RE: Problems with select distinct

2005-01-26 Thread Gustafson, Tim
Michael,

Thanks for your suggestion.  Here's the query that seems to have fixed
the problem, without a DISTINCT clause:

select Documents.ID, 
   Name, 
   max(DownloadLog.AddedOn) as DownloadedOn 
from Documents, 
 DocumentFiles, 
 DownloadLog 
where Documents.ID = DocumentFiles.Document and 
  DocumentFiles.ID = DownloadLog.DocumentFile 
group by Documents.ID 
order by DownloadedOn desc 
limit 10

It seems to work perfectly.  Thanks again!

Tim Gustafson
MEI Technology Consulting, Inc
[EMAIL PROTECTED]
(516) 379-0001 Office
(516) 480-1870 Mobile/Emergencies
(516) 908-4185 Fax
http://www.meitech.com/ 



-Original Message-
From: Michael Stassen [mailto:[EMAIL PROTECTED]
Sent: Wednesday, January 26, 2005 12:08 AM
To: Frederic Wenzel
Cc: Gustafson, Tim; mysql@lists.mysql.com
Subject: Re: Problems with select distinct



Frederic Wenzel wrote:

 On Tue, 25 Jan 2005 08:44:45 -0500, Michael Stassen
 [EMAIL PROTECTED] wrote:
 
I suspect mysql is doing the DISTINCT before the ORDER BY.  One of the
reasons I avoid DISTINCT when possible.
 
 Isn't this supposed to be correct? Ordering has to take place as the
 very last operation, after any selection and projection, doesn't it?
 
 Regards
 Fred

In theory, or in practice?  In practice, ordering is sometimes done
ahead of 
time using an index, and DISTINCT may be optimized as a GROUP BY.  In 
theory, ORDER BY sorts the rows and DISTINCT throws out duplicates.  So
long 
as we sort by columns included in the SELECT output, it won't make any 
difference which you do first and which last.  The problem comes when we

sort on columns not in the selected output.  Now that I've thought about
it 
some more, I don't believe order of operations matters at all in that
case, 
because  which duplicate rows are thrown away by DISTINCT is not
defined. 
You see?  Suppose, prior to DISTINCT or ORDER BY, you have these rows:

   ID Name
  +--+--+
   10 Test 1
   10 Test 1
   11 Test 2
   10 Test 1
   11 Test 2

Which two rows should DISTINCT keep?  Even if you sort first, DISTINCT
is 
under no obligation to choose the first rows it finds.

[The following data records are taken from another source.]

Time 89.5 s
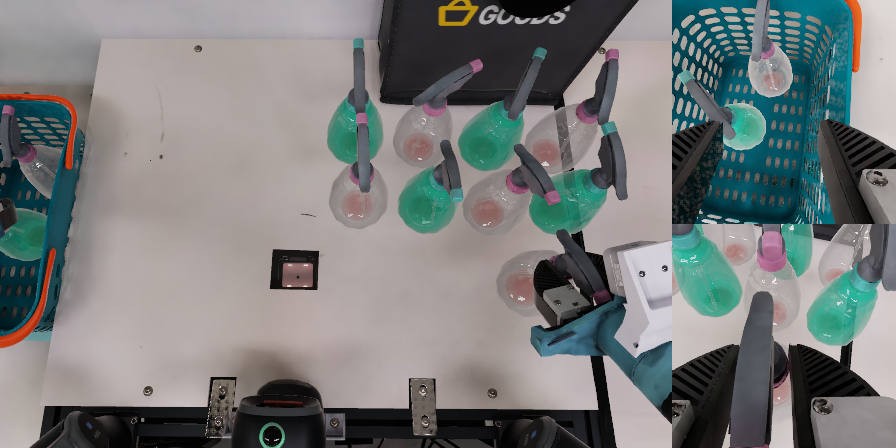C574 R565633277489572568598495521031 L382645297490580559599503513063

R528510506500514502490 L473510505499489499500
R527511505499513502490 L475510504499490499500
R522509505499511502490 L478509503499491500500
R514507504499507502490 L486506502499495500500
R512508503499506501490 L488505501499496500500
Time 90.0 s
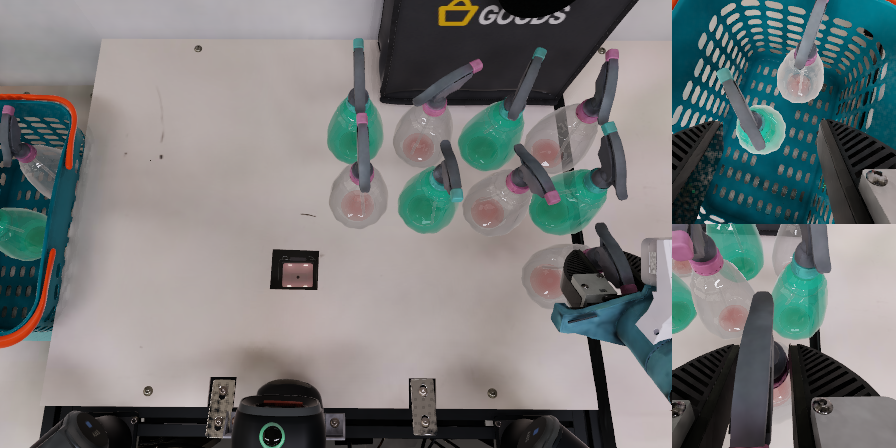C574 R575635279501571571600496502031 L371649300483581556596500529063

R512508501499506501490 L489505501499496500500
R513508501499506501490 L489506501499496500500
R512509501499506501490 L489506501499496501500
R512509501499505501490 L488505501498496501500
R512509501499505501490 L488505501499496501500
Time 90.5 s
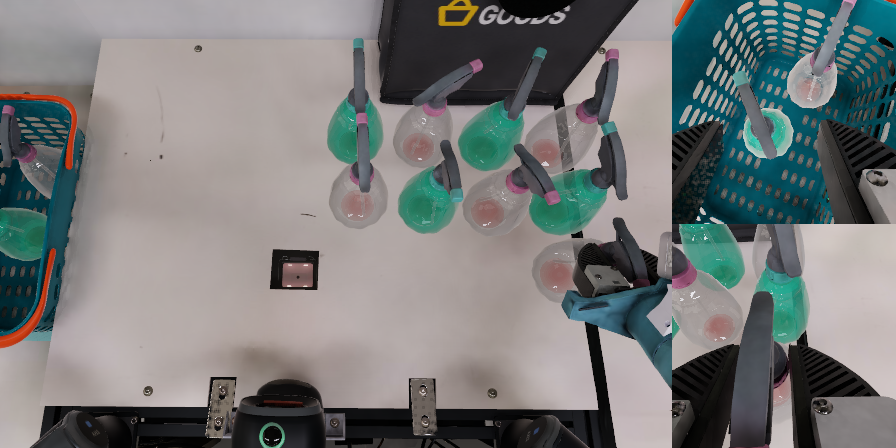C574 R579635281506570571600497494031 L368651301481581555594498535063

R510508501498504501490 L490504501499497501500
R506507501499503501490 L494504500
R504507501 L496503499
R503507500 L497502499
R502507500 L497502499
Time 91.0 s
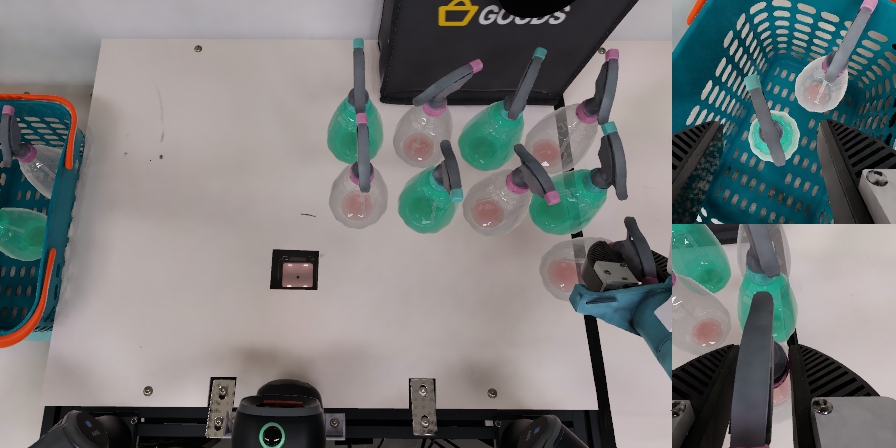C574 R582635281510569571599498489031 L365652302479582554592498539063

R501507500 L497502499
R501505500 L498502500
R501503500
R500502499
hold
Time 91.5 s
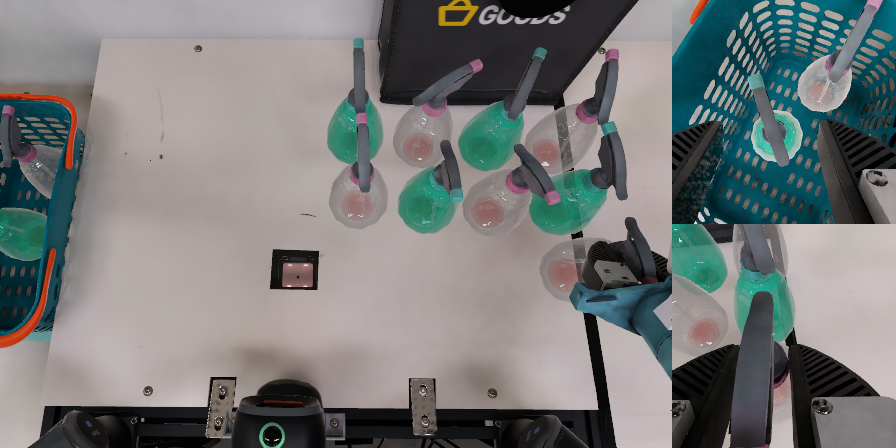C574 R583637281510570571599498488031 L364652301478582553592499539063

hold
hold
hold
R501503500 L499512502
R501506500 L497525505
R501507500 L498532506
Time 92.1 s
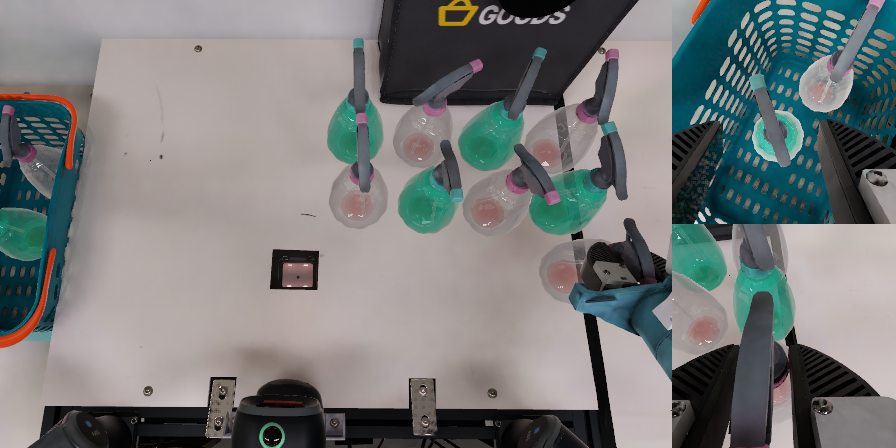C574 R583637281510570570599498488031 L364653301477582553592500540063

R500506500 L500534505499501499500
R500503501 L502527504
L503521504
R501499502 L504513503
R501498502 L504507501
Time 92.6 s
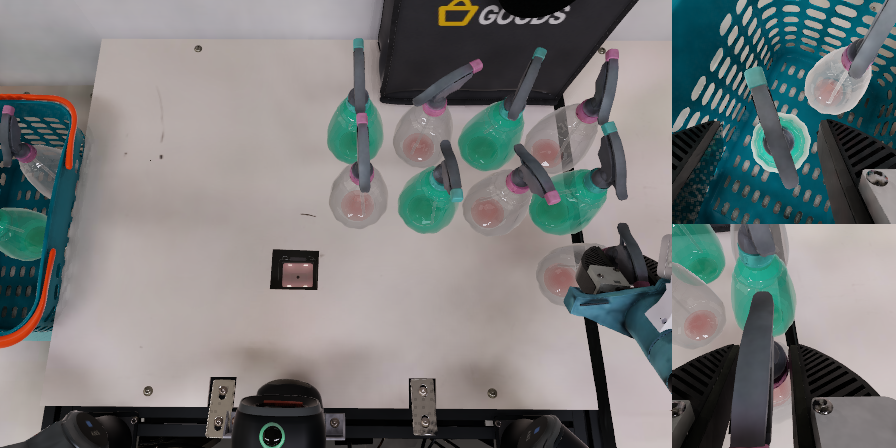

That DISTINCT may be optimized as a GROUP BY is instructive.  MySQL lets
you 
do things like

   SELECT id, name, updated FROM mytable GROUP BY id, name;

but the 'updated' column is chosen more at less randomly for each group.

That is, for each group, you simply get one value of updated from an 
undetermined row which belongs to the group.  I think that's what's 
happening here.  The lesson is that you cannot use DISTINCT and then
ORDER 
BY an unselected column and get meaningful results.

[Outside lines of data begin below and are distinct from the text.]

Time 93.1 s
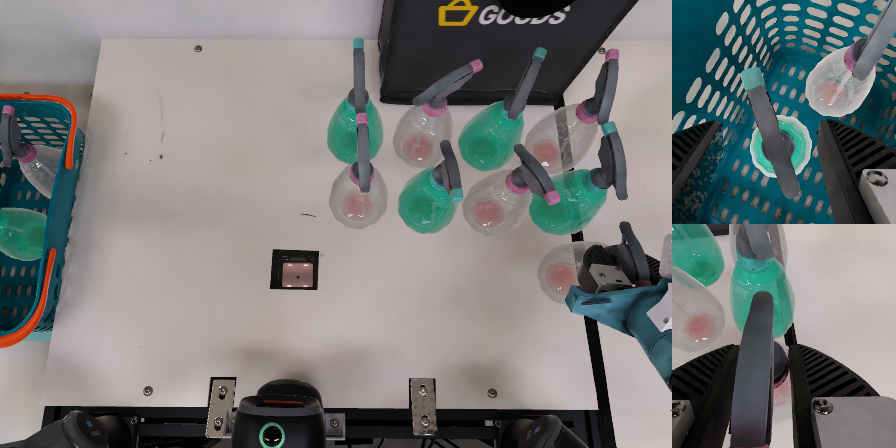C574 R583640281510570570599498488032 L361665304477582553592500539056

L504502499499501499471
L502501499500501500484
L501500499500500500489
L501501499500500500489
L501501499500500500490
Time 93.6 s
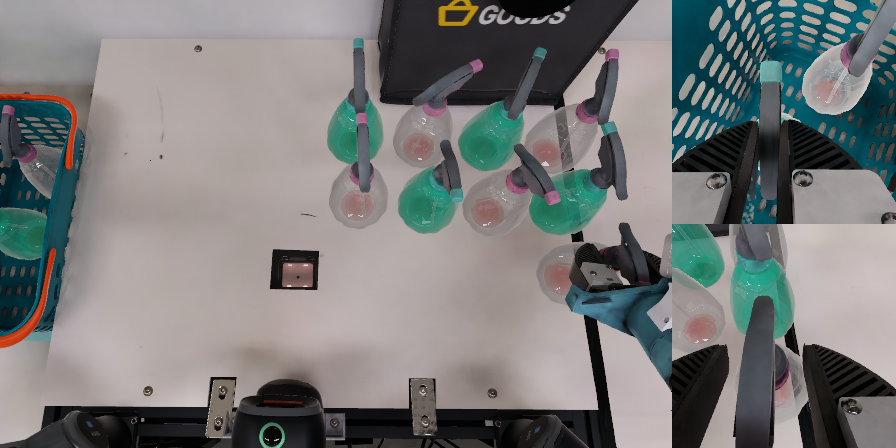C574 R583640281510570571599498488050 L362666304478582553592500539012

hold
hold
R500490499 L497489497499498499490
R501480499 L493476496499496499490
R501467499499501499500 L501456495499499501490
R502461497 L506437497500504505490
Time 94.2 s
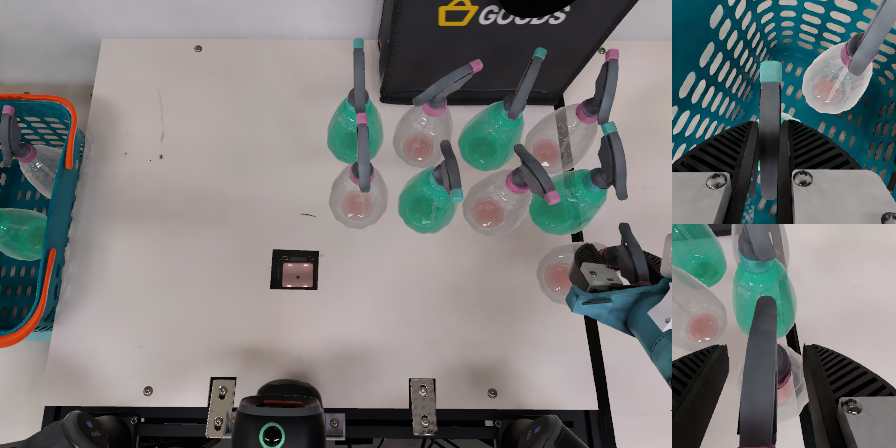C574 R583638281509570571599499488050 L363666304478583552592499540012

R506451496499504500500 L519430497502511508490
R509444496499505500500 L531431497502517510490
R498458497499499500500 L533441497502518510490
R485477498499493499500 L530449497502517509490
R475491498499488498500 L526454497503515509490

I'm not a big fan of DISTINCT.  We get a lot of questions on the list
that 
amount to Here's my query, but it gives me more rows than I want.  I
tried 
to fix it by adding DISTINCT, but now I don't get the right result.
More 
often than not, there is a better query which explicitly retrieves
precisely 
the desired rows, with no need for DISTINCT.

Michael


smime.p7s
Description: S/MIME cryptographic signature


Re: Problems with select distinct

2005-01-25 Thread Michael Stassen
I suspect mysql is doing the DISTINCT before the ORDER BY.  One of the 
reasons I avoid DISTINCT when possible.  Try:

  SELECT Documents.ID, Name
  FROM Documents, DocumentFiles, DownloadLog
  WHERE Documents.ID = DocumentFiles.Document
AND DocumentFiles.ID = DownloadLog.DocumentFile
  GROUP BY Documents.ID, Name
  ORDER BY MAX(DownloadLog.AddedOn) DESC LIMIT 5;
Michael
Gustafson, Tim wrote:
Hello
I am trying to run the following query on my server:
select Documents.ID,
   Name
from Documents,
 DocumentFiles,
 DownloadLog
where Documents.ID = DocumentFiles.Document and
  DocumentFiles.ID = DownloadLog.DocumentFile
order by DownloadLog.AddedOn desc  
limit 5

It works correctly, except that it displays duplicate rows.  If I put a
distinct before Documents.ID, it gives me only unique rows, but the
rows are not ordered correctly.  For example, without the distinct
clause, I get the following rows:
ID Name
10 Test 1
10 Test 1
11 Test 2
10 Test 1
12 Test 3
With the distinct clause, I get this:
ID Name
12 Test 3
13 Test 4
10 Test 1
11 Test 2
14 Test 5
Why does adding the distinct clause change the order of the rows
completely?
Thanks in advance!
Tim Gustafson
MEI Technology Consulting, Inc
[EMAIL PROTECTED]
(516) 379-0001 Office
(516) 480-1870 Mobile/Emergencies
(516) 908-4185 Fax
http://www.meitech.com/ 


--
MySQL General Mailing List
For list archives: http://lists.mysql.com/mysql
To unsubscribe:http://lists.mysql.com/[EMAIL PROTECTED]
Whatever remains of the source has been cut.